Ce résultat est conforme aux prévisions des principaux instituts de sondage, en particulier le CADEM, dont les estimations publiées le 29 novembre ont prédit avec une précision remarquable le résultat final. Il confirme également une tendance politique plus large, visible depuis les primaires de juin au sein de la coalition gouvernementale. Comme nous l’avons souligné à l’époque :
« Le défi pour la candidature de Jeannette Jara est énorme à plusieurs niveaux. Le premier et le plus important consiste à transformer les 825 835 voix obtenues lors de ces primaires en 7 millions de voix nécessaires pour s’imposer au second tour de l’élection présidentielle, où, pour la première fois depuis 2012, s’appliquera le vote obligatoire, une modalité qui, de l’avis général, a favorisé la droite. »

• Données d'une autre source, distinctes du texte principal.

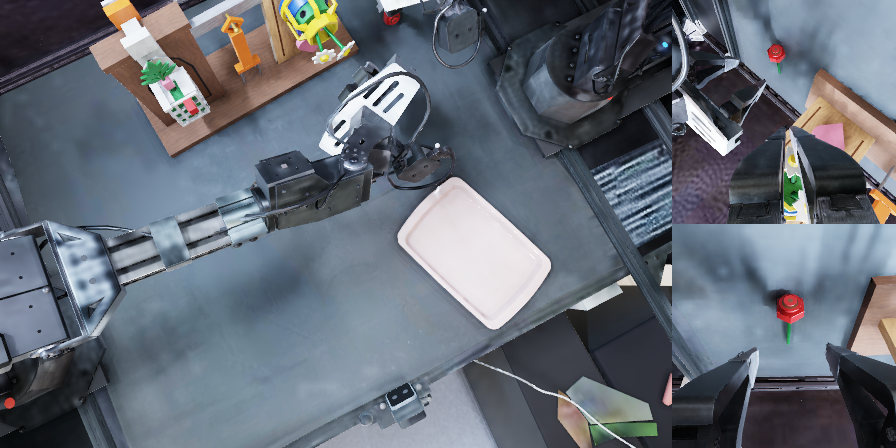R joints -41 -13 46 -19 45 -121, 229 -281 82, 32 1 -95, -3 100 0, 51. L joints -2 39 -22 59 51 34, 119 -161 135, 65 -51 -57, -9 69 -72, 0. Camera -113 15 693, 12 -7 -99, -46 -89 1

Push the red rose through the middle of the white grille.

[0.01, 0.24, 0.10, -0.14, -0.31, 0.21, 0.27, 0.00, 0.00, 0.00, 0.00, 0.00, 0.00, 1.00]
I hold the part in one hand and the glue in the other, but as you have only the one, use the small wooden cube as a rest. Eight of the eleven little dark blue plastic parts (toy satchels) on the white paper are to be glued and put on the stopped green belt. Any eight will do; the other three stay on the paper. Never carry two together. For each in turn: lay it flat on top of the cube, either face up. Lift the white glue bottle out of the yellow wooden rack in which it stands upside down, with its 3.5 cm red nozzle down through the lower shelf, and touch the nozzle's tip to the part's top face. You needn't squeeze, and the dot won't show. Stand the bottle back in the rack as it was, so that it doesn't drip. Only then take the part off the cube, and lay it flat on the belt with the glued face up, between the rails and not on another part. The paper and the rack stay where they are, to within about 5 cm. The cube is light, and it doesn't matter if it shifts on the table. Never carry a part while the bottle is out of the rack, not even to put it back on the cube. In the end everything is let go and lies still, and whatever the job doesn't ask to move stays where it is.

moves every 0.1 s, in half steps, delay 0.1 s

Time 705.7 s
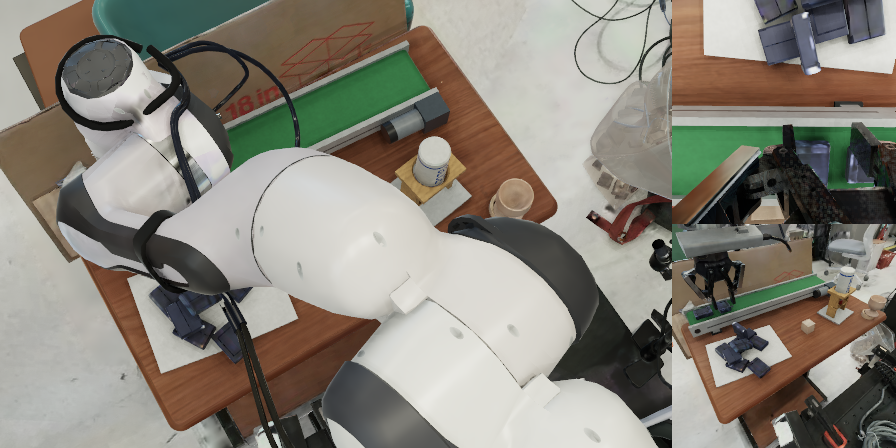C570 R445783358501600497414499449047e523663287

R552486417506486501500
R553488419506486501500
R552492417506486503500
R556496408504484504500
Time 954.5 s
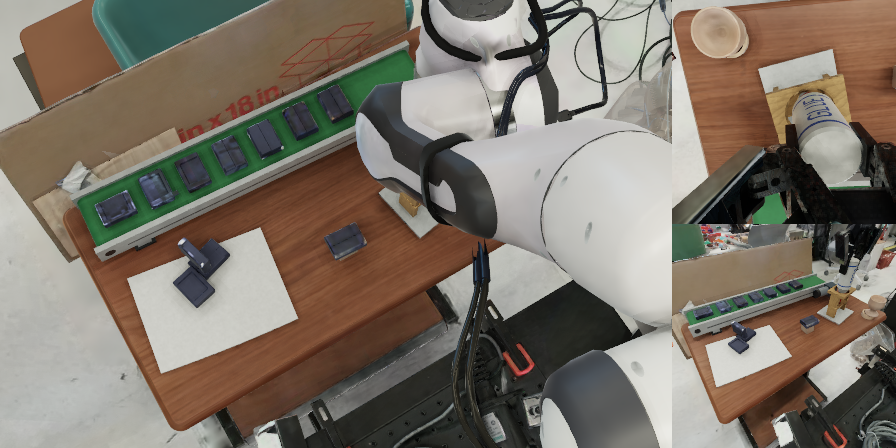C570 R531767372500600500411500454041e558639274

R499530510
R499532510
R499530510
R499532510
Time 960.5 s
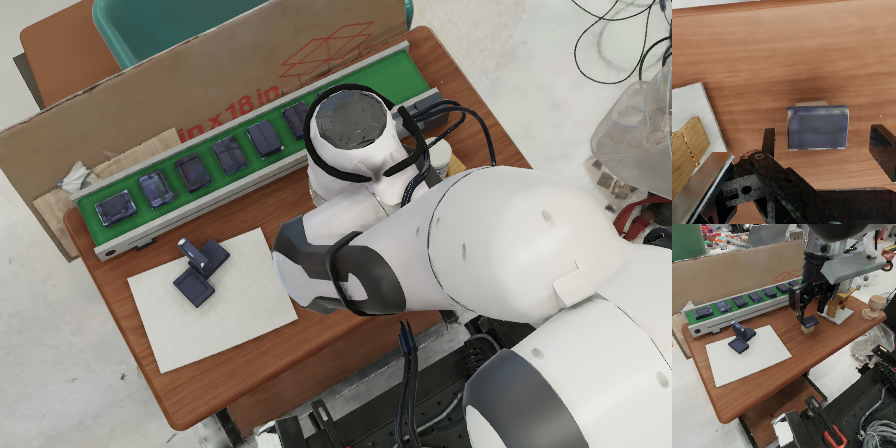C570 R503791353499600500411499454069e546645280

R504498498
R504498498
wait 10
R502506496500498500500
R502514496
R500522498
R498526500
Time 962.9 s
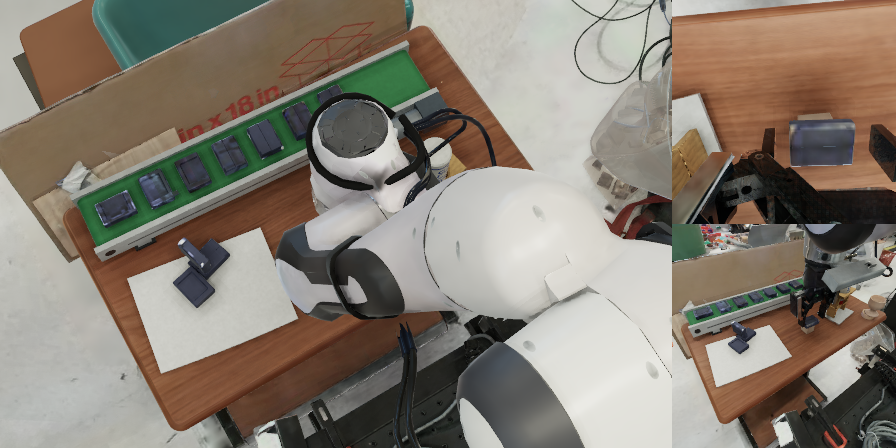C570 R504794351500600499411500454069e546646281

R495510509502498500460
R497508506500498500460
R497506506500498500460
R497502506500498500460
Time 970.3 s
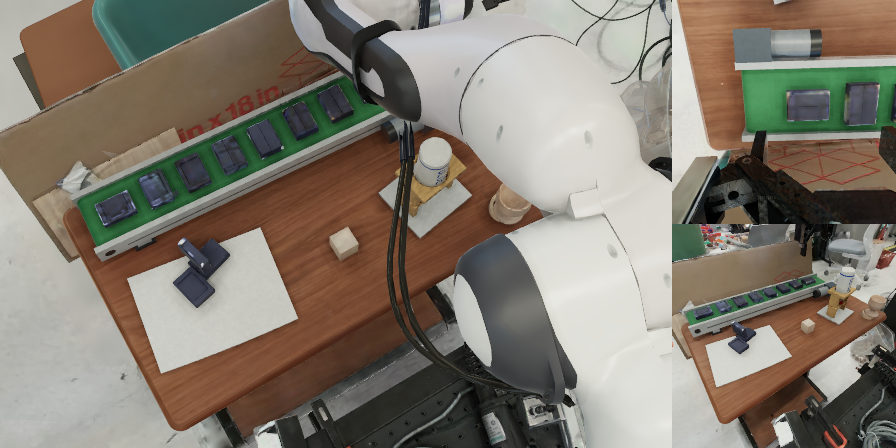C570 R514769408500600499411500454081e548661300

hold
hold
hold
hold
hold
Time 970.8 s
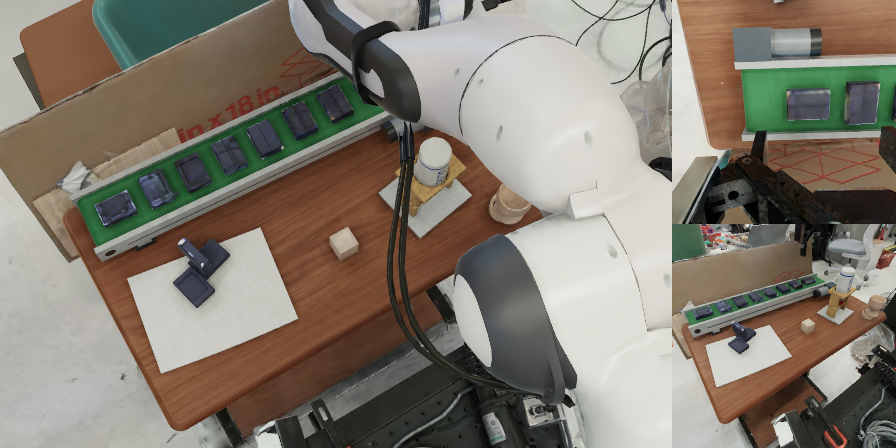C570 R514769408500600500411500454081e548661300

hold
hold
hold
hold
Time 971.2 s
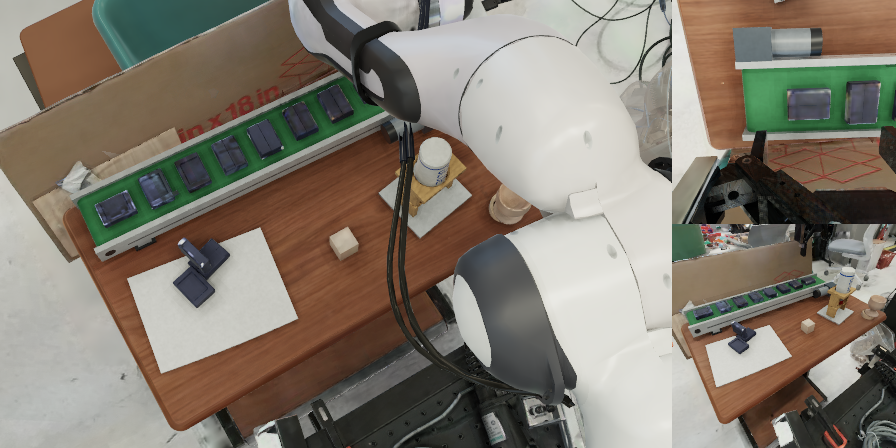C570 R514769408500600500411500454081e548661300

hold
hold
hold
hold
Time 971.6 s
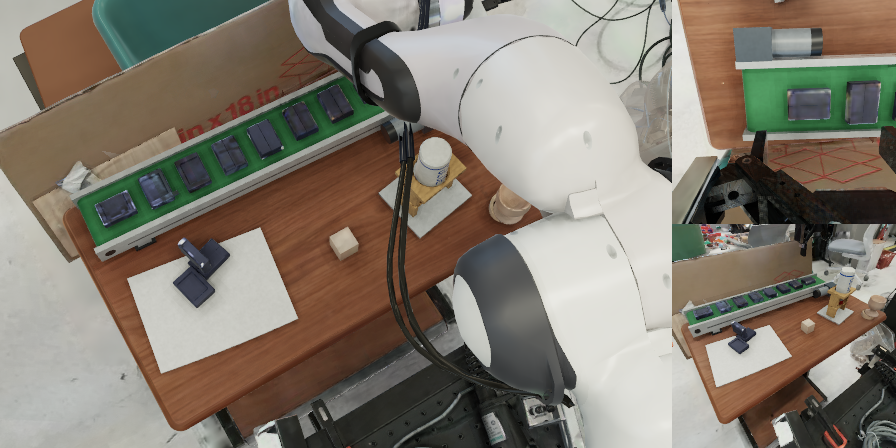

Après le premier tour de l’élection présidentielle, nous avions souligné que « les résultats électoraux du dimanche 16 novembre montrent clairement l’ampleur de la victoire de la droite. À l’élection présidentielle, ce bloc a obtenu 50,3 % des voix, réparties entre José Antonio Kast (23,9 %, Parti républicain), Johannes Kaiser (13,9 %, Parti national libertarien) et Evelyn Matthei (12,5 %, Chile Vamos) ».